Die Tatsache, daß er überhaupt schlief, überraschte sie. Er war noch kein alter Mann. Er machte spät am Morgen keine Nickerchen. Und doch lag er nun da, im Schatten auf dem Krocketrasen des Klosters, obwohl er ihr gesagt hatte, er werde ihnen beiden einen Schluck Wasser holen. Und zum ersten Mal kam ihr in den Sinn, daß er gar kein Nickerchen machte, daß er gestürzt sein, hier zusammengebrochen sein mußte, und nur die Tatsache, daß er auf dem Rücken liegend an einem schattigen Fleck gelandet war, die Hände flach auf der Brust, sie dazu veranlaßt hatte zu denken, daß er sich freiwillig dafür entschieden hatte, hier zu liegen. Etwas stimmte nicht. Er war kein alter Mann. Er sollte nicht so hier liegen und Luft einatmen, die nicht genug von dem enthielt, was er brauchte.
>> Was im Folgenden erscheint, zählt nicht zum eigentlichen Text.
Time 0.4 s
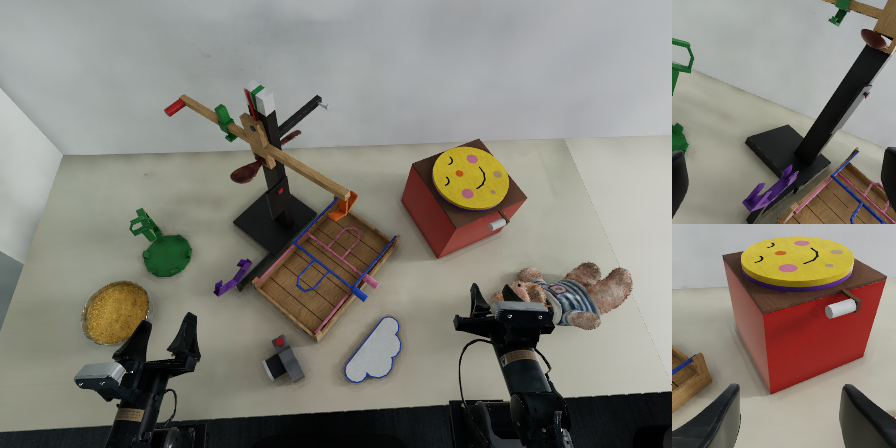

»Ajuda-me!« schrie sie. »Me ajuda, por favor, venga agora!« Ihre Stimme schwoll an, bis sie ganz gegen ihre Gewohnheit zu einem Kreischen wurde, einem panikerfüllten Geräusch, das sie noch mehr erschreckte. Ihr eigenes Kreischen erschreckte sie. »Êle vai morrer! Socorro!« Er wird sterben, das war es, was sie sich rufen hörte.
Und in ihrem Hinterkopf begann eine andere Litanei: Ich habe ihn an diesen Ort gelockt, zu der harten Arbeit dieses Ortes. Er ist genauso zerbrechlich wie andere Männer, sein Herz ist genauso schwach, ich habe ihn durch mein egoistisches Streben nach Heiligkeit, nach Erlösung, veranlaßt hierherzukommen, und statt mich von der Schuld für den Tod der Männer, die ich liebte, zu befreien, habe ich der Liste noch einen weiteren hinzugefügt. Ich habe Andrew umgebracht, genau wie ich Pipo und Libo umgebracht habe, genau wie ich irgendwie Estevão und Miro hätte retten sollen. Er stirbt, und wieder ist es mein Fehler, immer ist es mein Fehler, was immer ich tue bringt den Tod, die Menschen, die ich liebe, müssen sterben, um mir zu entkommen. Mamãe, Papae, warum habt ihr mich verlassen? Warum habt ihr von Kindheit an den Tod zu einem Bestandteil meines Leben gemacht? Niemand, den ich liebe, darf bleiben.